At the time, the actual competition was conducted in a dark gymnasium with one overhead fluorescent light over each table. Because each environment was so different, we determined we’d need to build a subroutine that would set a light and dark percentage threshold at the beginning of our robot run. Then instead of simply hardcoding light sensor values, we could get a much more accurate reading for our line following algorithms to use.
We also learned that sometimes it’s easier and more reliable to just build a mechanism that could straddle the 2x4 piece of wood that comprised the competition table border and force the robot down one line. Not everything needs to be done in software.
Lessons learned: Just because it worked on my machine, doesn’t mean it’ll work in the real world. It’s better to be adaptable than it is to toil over perfectly replicating your production environment.

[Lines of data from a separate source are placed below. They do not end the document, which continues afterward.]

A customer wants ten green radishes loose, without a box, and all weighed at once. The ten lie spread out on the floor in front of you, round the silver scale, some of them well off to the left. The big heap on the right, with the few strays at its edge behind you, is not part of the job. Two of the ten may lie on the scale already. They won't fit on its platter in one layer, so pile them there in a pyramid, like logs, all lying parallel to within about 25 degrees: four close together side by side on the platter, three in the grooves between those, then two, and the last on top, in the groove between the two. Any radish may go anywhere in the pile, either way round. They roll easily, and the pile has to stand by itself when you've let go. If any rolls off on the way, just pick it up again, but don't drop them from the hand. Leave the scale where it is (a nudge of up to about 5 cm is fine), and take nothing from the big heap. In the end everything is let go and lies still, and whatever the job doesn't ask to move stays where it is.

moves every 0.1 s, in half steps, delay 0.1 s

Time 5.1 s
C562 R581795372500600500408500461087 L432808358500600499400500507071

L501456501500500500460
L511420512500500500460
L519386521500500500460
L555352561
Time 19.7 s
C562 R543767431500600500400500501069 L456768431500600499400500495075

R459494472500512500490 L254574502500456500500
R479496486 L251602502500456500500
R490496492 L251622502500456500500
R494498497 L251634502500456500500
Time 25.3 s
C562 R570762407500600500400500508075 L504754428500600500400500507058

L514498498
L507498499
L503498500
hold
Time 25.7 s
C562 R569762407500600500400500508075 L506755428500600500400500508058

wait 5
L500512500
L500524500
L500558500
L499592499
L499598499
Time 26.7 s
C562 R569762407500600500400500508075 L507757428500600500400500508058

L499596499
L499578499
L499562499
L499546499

Engineering reliability in a complex system
Although a reliable drive system was paramount for navigating the competition field, we also needed to build systems that could interact with the missions. Our early attempts were simple arms connected to a motor either directly, or with a series of circular gears.
This posed several challenges - we could only use one rotation sensor (and it was needed for the drivetrain), so we once again resorted to time-based motor control. This sort of worked, except that our drive system allowed for backdrive - where the force of the load on the end of the arm could turn the motor and drop the cargo, or wreck our precious timing.

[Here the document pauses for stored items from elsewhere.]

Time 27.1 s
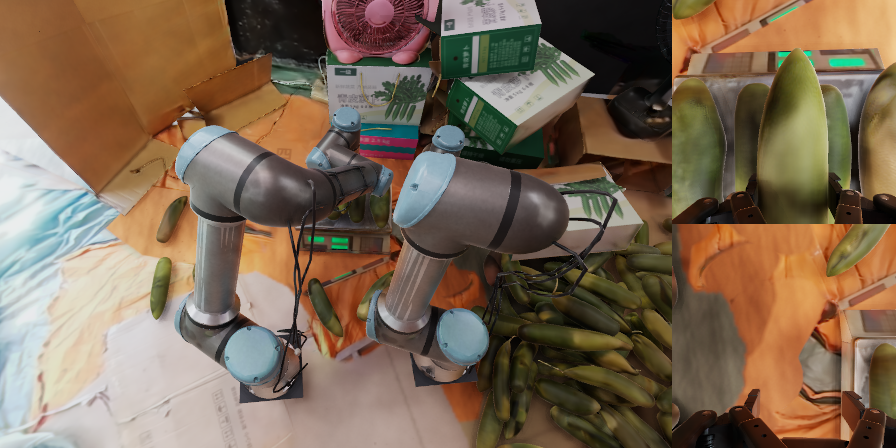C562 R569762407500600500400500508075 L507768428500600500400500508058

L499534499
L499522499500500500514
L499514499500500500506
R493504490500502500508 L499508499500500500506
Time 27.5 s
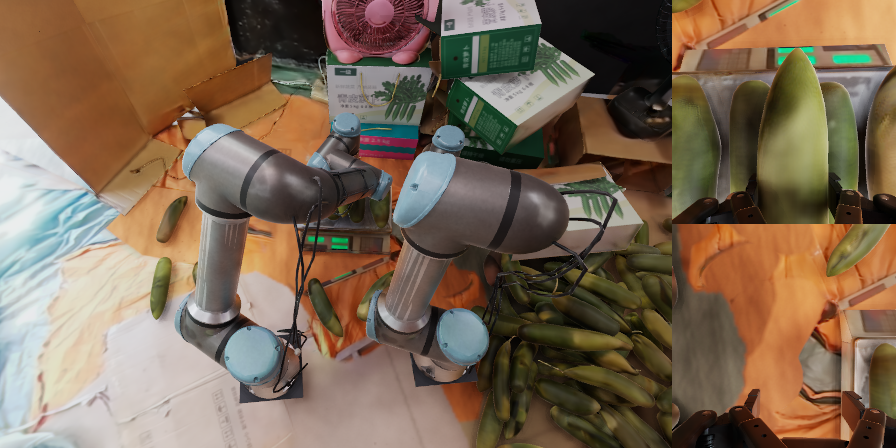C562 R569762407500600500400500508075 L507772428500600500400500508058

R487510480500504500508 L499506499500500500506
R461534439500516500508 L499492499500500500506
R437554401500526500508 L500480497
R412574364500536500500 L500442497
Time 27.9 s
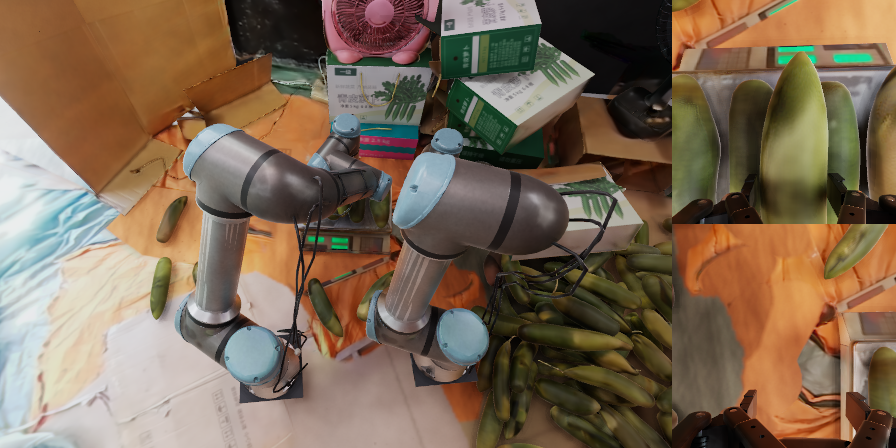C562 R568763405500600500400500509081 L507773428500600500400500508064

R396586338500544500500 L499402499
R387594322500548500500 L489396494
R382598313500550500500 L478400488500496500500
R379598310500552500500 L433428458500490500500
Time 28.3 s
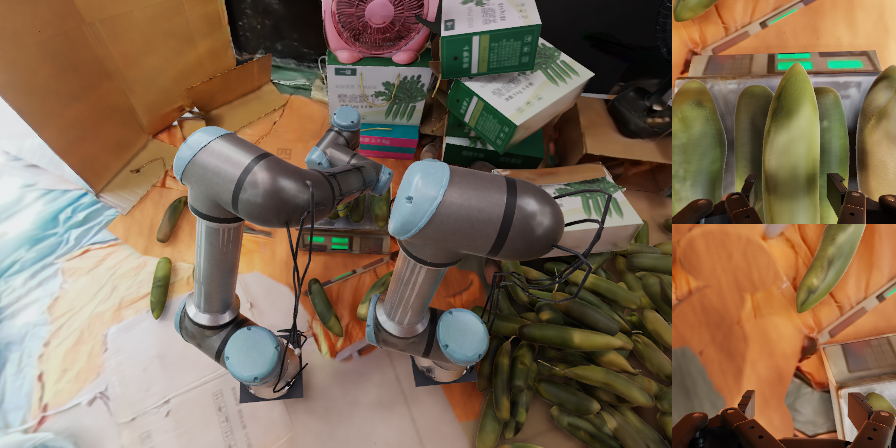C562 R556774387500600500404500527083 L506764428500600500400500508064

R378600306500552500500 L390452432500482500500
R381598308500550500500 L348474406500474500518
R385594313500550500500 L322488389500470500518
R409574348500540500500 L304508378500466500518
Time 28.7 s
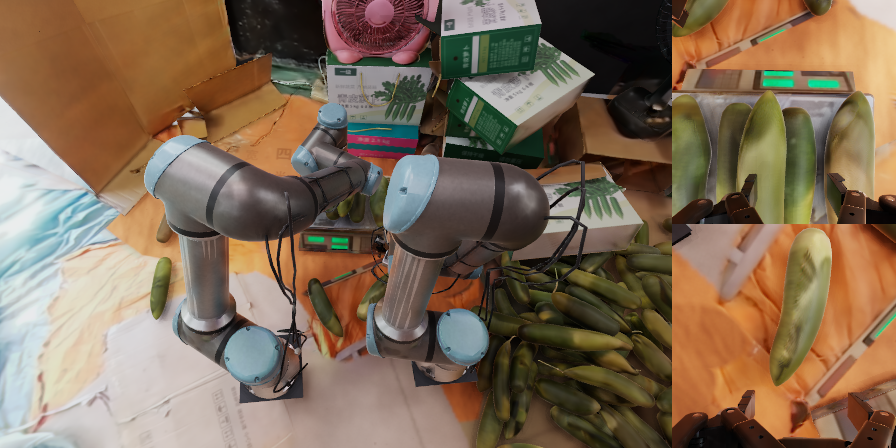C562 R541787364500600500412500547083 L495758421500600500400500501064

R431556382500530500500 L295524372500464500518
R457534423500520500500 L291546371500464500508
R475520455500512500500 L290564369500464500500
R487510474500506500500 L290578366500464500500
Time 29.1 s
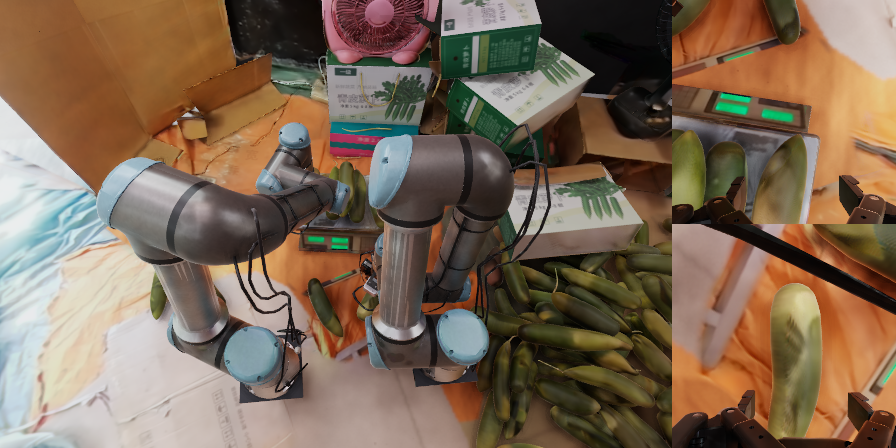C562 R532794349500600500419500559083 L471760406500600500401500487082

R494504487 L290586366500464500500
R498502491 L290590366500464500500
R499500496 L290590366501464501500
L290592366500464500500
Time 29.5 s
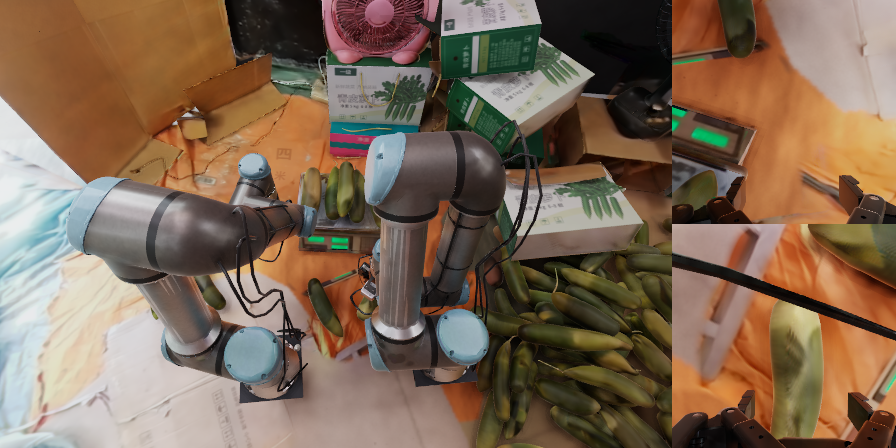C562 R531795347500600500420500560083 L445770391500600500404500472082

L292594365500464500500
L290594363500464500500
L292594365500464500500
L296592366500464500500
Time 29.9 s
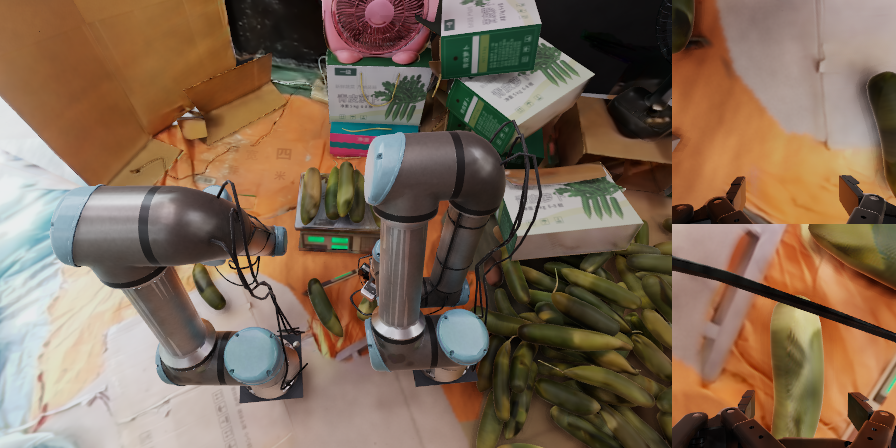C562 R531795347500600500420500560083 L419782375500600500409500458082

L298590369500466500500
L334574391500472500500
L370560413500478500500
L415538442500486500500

We needed an idempotent solution to our backdrive conundrum. This was solved using a worm gear, which is effectively a one-way drive system. The worm gear would turn a circular gear - but the circular gear could not turn the worm gear. This prevented whatever we were lifting from pulling the arm down to the table. Worm Gear
That left us with solving our reliability problem. We had already learned our lesson about using timers from our drivetrain woes. Since we didn’t have another precise rotation sensor at our disposal, we fashioned one from a touch sensor that would actuate as the arm passed over.
Now we could write another subroutine called
arm-down, and be confident that no matter how much weight was on the end of our arm, we wouldn’t stop raising or lowering the arm until it was in the desired position.
One of the great things about FLL is that we were having too much fun solving problems and building robots that we didn’t realize we had effectively signed up for extracurricular schooling. That said, fundamentals like abstraction, composition, managing complexity, and reliability must be learned some way. I’m certainly grateful for the opportunity to participate in the early days of FLL, and I’m hoping it’ll continue to exist for a long time.